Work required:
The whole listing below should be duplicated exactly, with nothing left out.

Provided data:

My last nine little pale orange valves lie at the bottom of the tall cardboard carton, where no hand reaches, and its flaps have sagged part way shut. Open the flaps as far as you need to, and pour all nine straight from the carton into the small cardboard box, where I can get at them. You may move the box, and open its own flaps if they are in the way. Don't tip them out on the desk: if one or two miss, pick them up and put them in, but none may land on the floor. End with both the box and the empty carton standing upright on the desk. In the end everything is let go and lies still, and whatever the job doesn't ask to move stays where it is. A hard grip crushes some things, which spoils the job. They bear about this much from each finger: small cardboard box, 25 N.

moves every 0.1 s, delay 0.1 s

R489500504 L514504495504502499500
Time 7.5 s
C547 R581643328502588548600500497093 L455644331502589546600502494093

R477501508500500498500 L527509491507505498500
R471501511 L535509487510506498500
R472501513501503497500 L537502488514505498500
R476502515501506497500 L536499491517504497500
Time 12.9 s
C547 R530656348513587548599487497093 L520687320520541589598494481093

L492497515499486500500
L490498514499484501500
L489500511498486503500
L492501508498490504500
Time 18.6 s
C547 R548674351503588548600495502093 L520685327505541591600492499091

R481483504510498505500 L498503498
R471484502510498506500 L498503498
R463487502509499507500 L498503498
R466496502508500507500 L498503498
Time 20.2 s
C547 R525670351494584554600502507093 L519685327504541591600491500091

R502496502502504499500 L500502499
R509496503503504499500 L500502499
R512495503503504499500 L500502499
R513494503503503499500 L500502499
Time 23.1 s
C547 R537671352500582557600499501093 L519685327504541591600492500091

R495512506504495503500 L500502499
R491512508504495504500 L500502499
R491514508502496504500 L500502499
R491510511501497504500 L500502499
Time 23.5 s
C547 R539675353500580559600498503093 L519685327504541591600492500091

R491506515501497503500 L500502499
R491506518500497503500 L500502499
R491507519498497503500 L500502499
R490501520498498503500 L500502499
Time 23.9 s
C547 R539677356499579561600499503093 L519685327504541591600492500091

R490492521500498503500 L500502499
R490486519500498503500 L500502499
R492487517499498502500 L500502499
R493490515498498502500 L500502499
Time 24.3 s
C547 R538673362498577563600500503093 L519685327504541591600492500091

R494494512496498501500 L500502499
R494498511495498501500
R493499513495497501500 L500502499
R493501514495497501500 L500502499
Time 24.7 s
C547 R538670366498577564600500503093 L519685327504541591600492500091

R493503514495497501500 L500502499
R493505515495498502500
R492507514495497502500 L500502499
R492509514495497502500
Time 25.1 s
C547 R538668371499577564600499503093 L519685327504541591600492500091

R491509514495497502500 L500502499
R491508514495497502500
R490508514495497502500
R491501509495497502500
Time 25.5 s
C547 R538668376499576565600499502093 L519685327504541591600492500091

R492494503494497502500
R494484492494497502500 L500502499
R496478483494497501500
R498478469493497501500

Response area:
My last nine little pale orange valves lie at the bottom of the tall cardboard carton, where no hand reaches, and its flaps have sagged part way shut. Open the flaps as far as you need to, and pour all nine straight from the carton into the small cardboard box, where I can get at them. You may move the box, and open its own flaps if they are in the way. Don't tip them out on the desk: if one or two miss, pick them up and put them in, but none may land on the floor. End with both the box and the empty carton standing upright on the desk. In the end everything is let go and lies still, and whatever the job doesn't ask to move stays where it is. A hard grip crushes some things, which spoils the job. They bear about this much from each finger: small cardboard box, 25 N.

moves every 0.1 s, delay 0.1 s

R489500504 L514504495504502499500
Time 7.5 s
C547 R581643328502588548600500497093 L455644331502589546600502494093

R477501508500500498500 L527509491507505498500
R471501511 L535509487510506498500
R472501513501503497500 L537502488514505498500
R476502515501506497500 L536499491517504497500
Time 12.9 s
C547 R530656348513587548599487497093 L520687320520541589598494481093

L492497515499486500500
L490498514499484501500
L489500511498486503500
L492501508498490504500
Time 18.6 s
C547 R548674351503588548600495502093 L520685327505541591600492499091

R481483504510498505500 L498503498
R471484502510498506500 L498503498
R463487502509499507500 L498503498
R466496502508500507500 L498503498
Time 20.2 s
C547 R525670351494584554600502507093 L519685327504541591600491500091

R502496502502504499500 L500502499
R509496503503504499500 L500502499
R512495503503504499500 L500502499
R513494503503503499500 L500502499
Time 23.1 s
C547 R537671352500582557600499501093 L519685327504541591600492500091

R495512506504495503500 L500502499
R491512508504495504500 L500502499
R491514508502496504500 L500502499
R491510511501497504500 L500502499
Time 23.5 s
C547 R539675353500580559600498503093 L519685327504541591600492500091

R491506515501497503500 L500502499
R491506518500497503500 L500502499
R491507519498497503500 L500502499
R490501520498498503500 L500502499
Time 23.9 s
C547 R539677356499579561600499503093 L519685327504541591600492500091

R490492521500498503500 L500502499
R490486519500498503500 L500502499
R492487517499498502500 L500502499
R493490515498498502500 L500502499
Time 24.3 s
C547 R538673362498577563600500503093 L519685327504541591600492500091

R494494512496498501500 L500502499
R494498511495498501500
R493499513495497501500 L500502499
R493501514495497501500 L500502499
Time 24.7 s
C547 R538670366498577564600500503093 L519685327504541591600492500091

R493503514495497501500 L500502499
R493505515495498502500
R492507514495497502500 L500502499
R492509514495497502500
Time 25.1 s
C547 R538668371499577564600499503093 L519685327504541591600492500091

R491509514495497502500 L500502499
R491508514495497502500
R490508514495497502500
R491501509495497502500
Time 25.5 s
C547 R538668376499576565600499502093 L519685327504541591600492500091

R492494503494497502500
R494484492494497502500 L500502499
R496478483494497501500
R498478469493497501500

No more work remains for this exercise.